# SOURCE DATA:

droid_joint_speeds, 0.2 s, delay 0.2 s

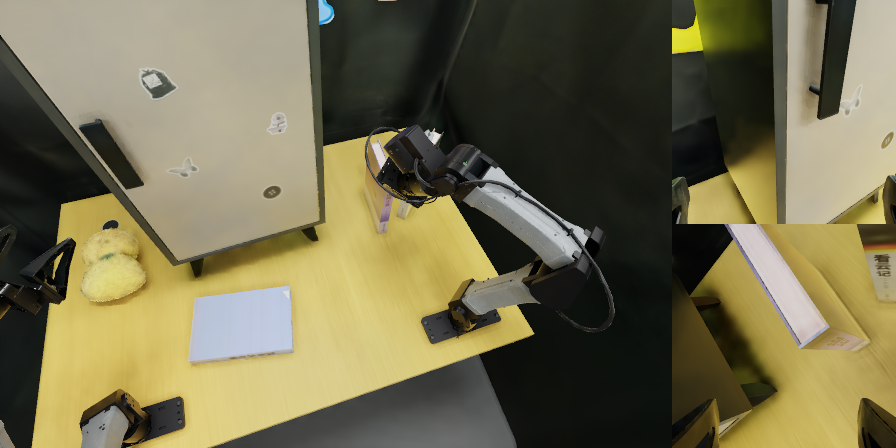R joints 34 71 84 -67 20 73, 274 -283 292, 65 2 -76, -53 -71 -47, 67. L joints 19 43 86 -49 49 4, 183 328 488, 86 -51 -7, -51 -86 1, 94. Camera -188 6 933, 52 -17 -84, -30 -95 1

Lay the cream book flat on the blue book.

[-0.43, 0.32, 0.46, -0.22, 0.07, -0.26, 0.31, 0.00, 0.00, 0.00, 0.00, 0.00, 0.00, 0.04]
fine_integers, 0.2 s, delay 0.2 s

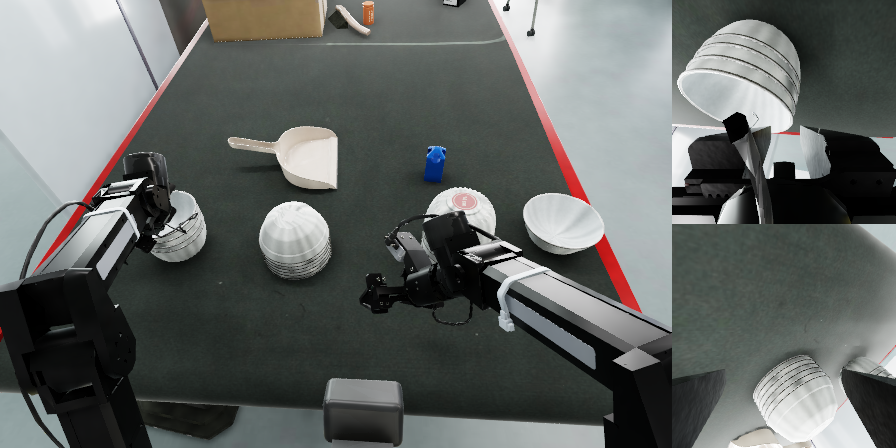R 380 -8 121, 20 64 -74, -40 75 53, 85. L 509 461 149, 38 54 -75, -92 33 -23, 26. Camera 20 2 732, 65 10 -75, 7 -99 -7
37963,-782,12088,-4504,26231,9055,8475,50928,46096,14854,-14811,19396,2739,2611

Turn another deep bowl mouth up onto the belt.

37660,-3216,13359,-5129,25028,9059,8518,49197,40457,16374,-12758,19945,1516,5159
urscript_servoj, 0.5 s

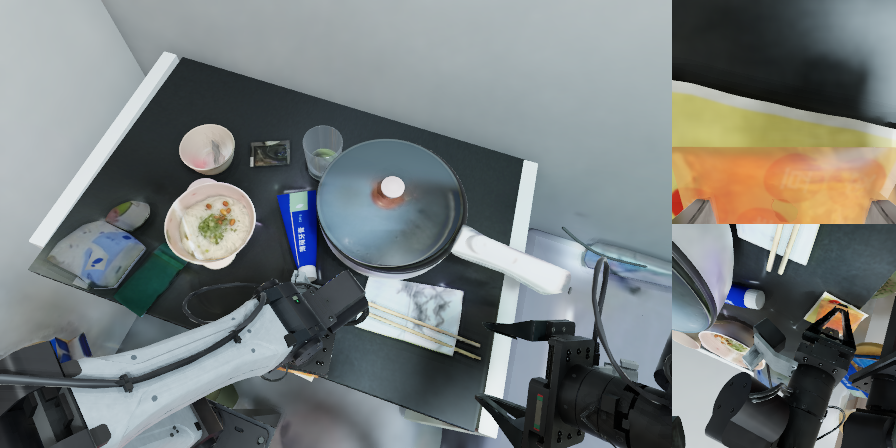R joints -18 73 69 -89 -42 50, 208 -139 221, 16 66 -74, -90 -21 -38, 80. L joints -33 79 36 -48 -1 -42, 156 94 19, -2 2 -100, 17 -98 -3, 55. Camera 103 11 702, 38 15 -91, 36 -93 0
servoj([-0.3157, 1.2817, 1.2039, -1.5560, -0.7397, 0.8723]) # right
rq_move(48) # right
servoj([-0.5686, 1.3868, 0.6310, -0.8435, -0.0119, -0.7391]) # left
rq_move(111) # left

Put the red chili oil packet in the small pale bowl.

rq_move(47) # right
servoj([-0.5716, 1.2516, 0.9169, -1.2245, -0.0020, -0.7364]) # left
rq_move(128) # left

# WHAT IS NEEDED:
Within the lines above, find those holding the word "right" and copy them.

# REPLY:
servoj([-0.3157, 1.2817, 1.2039, -1.5560, -0.7397, 0.8723]) # right
rq_move(48) # right
rq_move(47) # right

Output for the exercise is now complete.